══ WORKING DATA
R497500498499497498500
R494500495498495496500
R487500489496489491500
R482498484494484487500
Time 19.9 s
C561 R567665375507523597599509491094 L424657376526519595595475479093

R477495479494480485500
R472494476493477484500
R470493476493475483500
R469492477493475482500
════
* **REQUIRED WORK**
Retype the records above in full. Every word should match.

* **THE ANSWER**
R497500498499497498500
R494500495498495496500
R487500489496489491500
R482498484494484487500
Time 19.9 s
C561 R567665375507523597599509491094 L424657376526519595595475479093

R477495479494480485500
R472494476493477484500
R470493476493475483500
R469492477493475482500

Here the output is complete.